The study says that sea level will rise about 16 inches in the Gulf Coast. I've chosen Tampa as a photogenic example and marked off the nearby area of the ocean. If 15,000 square miles of ocean increases by 16 inches, that's about 500 billion cubic feet of new water, give or take a few hundred billion. So when a big hurricane churns its way into western Florida, it's got a whole lot more water to push into Tampa Bay.

These numbers are made up just to give you an idea of what this means. When you think about sea level you should think about flooding. And when you think about flooding you should think about the total volume of water likely to be slammed into your coast. A small rise in height creates a prodigious increase in water volume, and volume is what matters when Cat 5 winds come calling.

40 thoughts on “A 1-foot rise in sea level equals hundreds of billions of cubic feet of water

    1. J. Frank Parnell

      Sea level rise might turn my water view property into waterfront. I'm around the point from where the lahar is expected and enough inland to be safe from the tsunami. "The Really Big One" (earth quake) could still get me though.

  1. rick_jones

    So when a big hurricane churns its way into western Florida, it's got a whole lot more water to push into Tampa Bay.

    Does it? Does a hurricane push water from the entire water column down to the seabed, or is it pushing on the first N feet of water?

    Now, if the sea level is starting a foot or sixteen inches higher then certainly the storm surge from the hurricane can get further inland. I wonder though if the volume of water it pushes is much different.

    1. DaBunny

      @rick_jones, that was my question as well. Not arguing that sea level rising is good, but I don't believe Kevin accurately describes why it's bad.

    2. Solar

      It's both. The surge will get further inland, and due to higher level to begin with, more water will be pushed by the storm.

      Here is a an easy to understand article about this:
      https://thehill.com/opinion/energy-environment/570522-sea-level-rise-and-hurricanes-in-it-for-the-long-haul

      "Most obviously, sea-level rise makes storm surges higher. If the sea level is starting off a few feet higher, then storm surge will automatically be a few feet higher too.
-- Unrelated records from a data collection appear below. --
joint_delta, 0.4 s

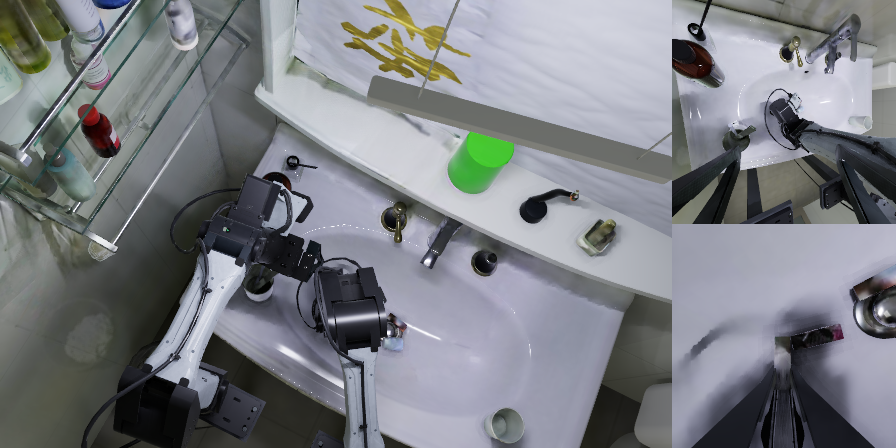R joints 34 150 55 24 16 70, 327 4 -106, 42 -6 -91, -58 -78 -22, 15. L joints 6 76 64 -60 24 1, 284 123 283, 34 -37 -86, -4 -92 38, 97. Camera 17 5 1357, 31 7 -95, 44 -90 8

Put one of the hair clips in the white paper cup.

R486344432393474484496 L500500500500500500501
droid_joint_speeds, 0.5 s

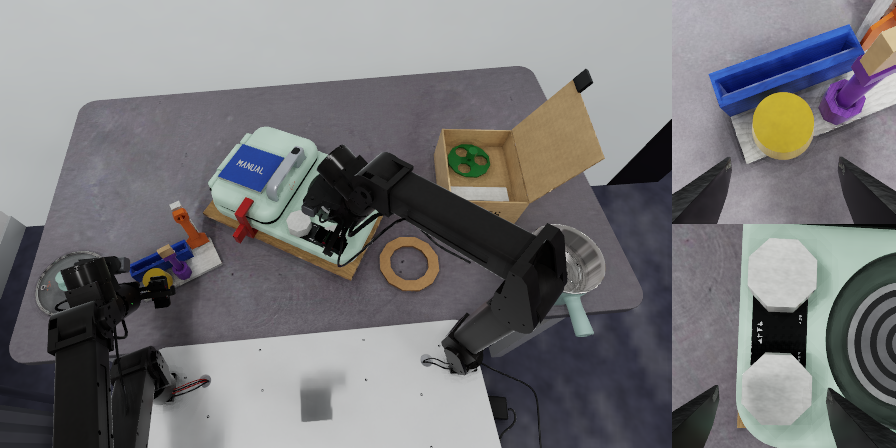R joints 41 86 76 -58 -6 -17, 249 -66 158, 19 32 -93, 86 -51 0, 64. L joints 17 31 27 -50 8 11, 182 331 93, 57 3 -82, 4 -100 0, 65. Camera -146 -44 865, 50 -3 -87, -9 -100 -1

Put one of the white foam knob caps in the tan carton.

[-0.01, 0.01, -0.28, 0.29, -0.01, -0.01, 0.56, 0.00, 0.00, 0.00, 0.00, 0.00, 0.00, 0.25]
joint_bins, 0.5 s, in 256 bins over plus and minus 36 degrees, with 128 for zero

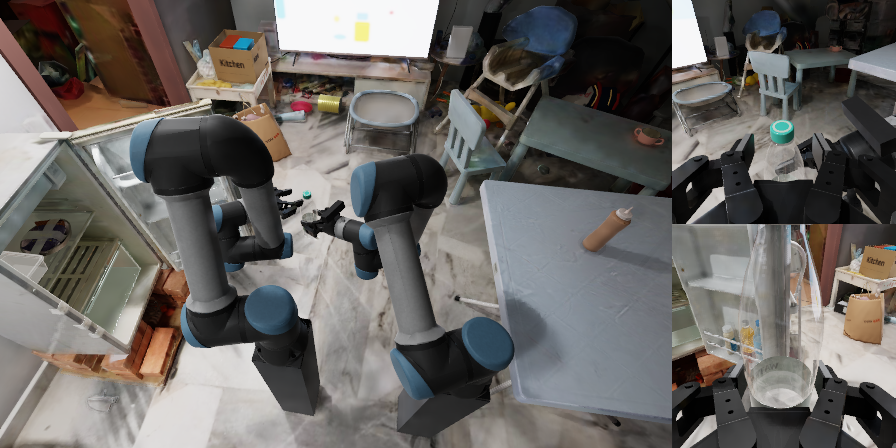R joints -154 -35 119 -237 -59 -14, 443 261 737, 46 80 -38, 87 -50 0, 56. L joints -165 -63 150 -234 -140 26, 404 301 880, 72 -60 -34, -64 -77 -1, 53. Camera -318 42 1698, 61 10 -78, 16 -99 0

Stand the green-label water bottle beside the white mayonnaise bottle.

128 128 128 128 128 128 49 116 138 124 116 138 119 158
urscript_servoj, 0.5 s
      This is a big deal. Coastal infrastructure is designed to withstand a certain amount of storm surge. As a storm surge gets higher, those design limits get exceeded. There’s a huge difference in impacts between “withstand” and “not withstand.”
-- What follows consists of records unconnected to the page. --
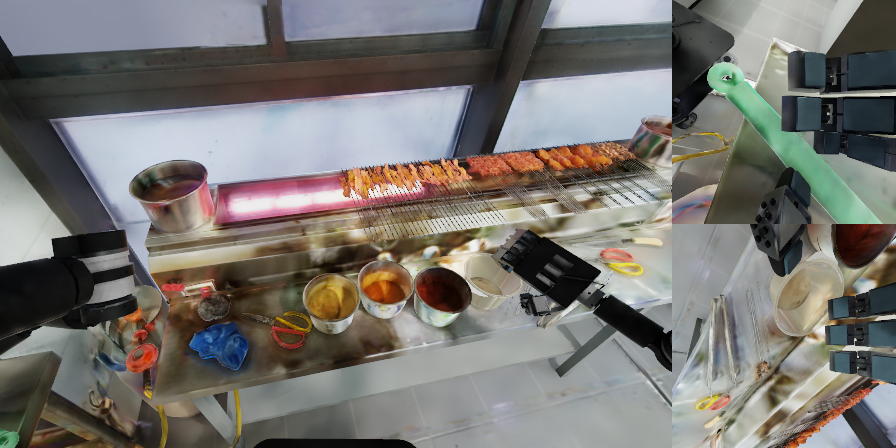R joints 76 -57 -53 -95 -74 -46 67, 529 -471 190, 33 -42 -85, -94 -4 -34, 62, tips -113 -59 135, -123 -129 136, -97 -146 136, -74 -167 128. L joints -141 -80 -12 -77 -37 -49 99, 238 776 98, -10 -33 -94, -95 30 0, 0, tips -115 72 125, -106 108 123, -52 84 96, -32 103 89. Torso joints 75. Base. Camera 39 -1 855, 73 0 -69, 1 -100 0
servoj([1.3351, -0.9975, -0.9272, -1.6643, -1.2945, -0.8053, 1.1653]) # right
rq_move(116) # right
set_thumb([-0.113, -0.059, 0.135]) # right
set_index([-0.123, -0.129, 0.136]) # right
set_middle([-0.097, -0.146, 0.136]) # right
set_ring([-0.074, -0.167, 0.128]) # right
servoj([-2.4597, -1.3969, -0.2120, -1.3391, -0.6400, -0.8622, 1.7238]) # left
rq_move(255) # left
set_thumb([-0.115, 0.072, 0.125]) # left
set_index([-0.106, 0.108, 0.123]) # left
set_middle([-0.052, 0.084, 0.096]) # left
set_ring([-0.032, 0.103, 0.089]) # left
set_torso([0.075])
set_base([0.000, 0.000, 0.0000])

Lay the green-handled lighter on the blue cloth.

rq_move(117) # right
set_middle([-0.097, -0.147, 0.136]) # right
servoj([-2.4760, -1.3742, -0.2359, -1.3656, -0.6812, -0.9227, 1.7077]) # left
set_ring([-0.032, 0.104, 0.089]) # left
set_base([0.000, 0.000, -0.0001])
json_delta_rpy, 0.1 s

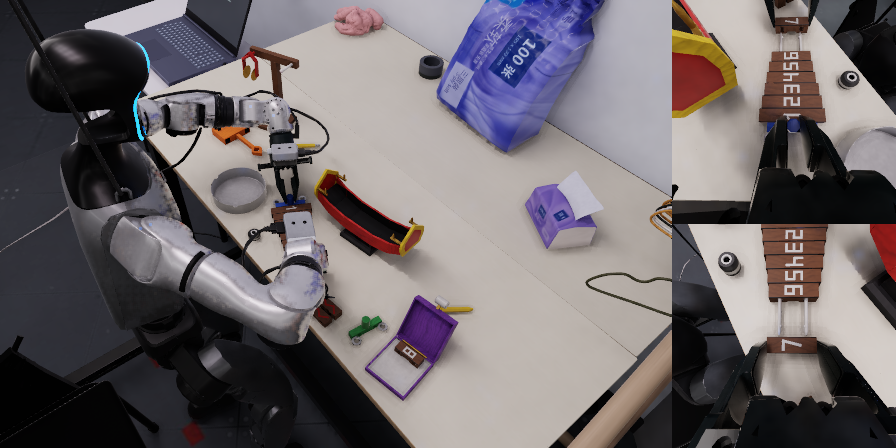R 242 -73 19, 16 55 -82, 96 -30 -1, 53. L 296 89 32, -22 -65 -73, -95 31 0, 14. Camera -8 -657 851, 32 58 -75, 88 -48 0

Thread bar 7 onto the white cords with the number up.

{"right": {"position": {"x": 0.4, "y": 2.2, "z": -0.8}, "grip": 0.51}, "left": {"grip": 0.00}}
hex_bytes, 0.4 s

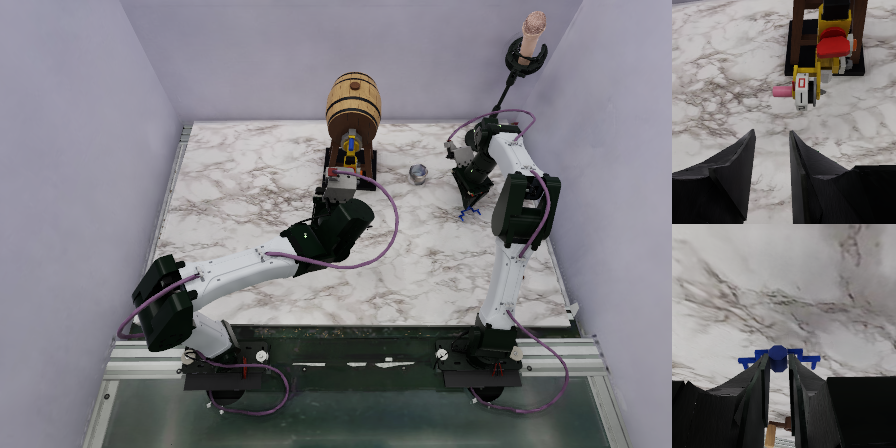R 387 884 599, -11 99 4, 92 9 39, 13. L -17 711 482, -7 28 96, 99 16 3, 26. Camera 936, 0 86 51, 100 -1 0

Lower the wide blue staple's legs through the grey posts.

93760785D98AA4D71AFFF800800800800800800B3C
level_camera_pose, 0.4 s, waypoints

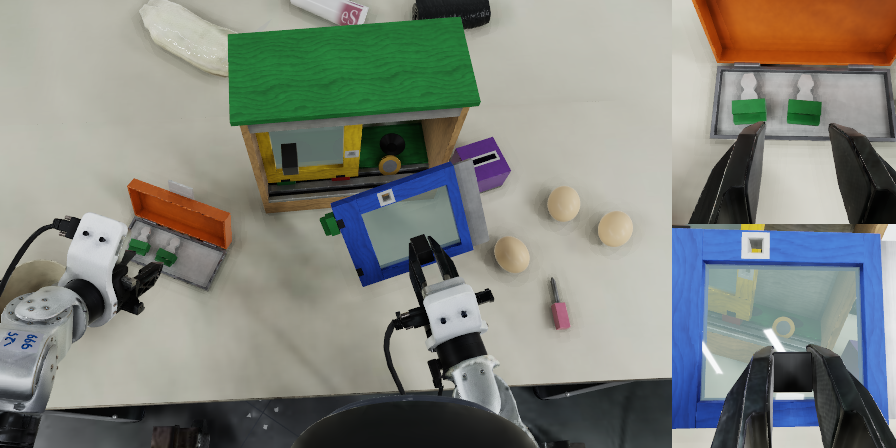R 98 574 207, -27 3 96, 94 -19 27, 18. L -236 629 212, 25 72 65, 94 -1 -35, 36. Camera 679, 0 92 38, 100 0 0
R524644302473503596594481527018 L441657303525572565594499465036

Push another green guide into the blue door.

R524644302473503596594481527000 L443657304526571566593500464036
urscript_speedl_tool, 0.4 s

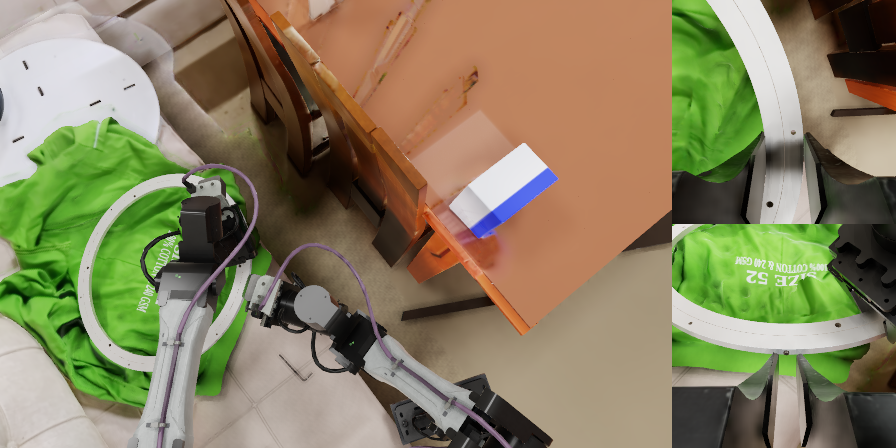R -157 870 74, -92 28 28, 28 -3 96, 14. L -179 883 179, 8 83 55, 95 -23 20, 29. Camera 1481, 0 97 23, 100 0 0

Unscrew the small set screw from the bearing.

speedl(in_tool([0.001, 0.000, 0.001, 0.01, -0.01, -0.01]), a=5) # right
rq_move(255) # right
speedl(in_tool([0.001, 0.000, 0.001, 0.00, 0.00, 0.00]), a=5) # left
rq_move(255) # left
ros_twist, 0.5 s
      Inland from the immediate coast, the impacts are even greater. Higher sea level makes barrier islands that much shallower, reducing the first line of defense for storm surges farther inland. It’s like lowering the levees: storm surge can move inland more easily, and the amount of water moving inland is greater."

    3. lawnorder

      I seem to recall from reading books about submarines that in really extreme weather you can detect wave action down to about 60 feet depth (that's average depth; if the waves are 20 feet from trough to crest, then the 60 foot average will vary from 50 to 70 feet as waves go by).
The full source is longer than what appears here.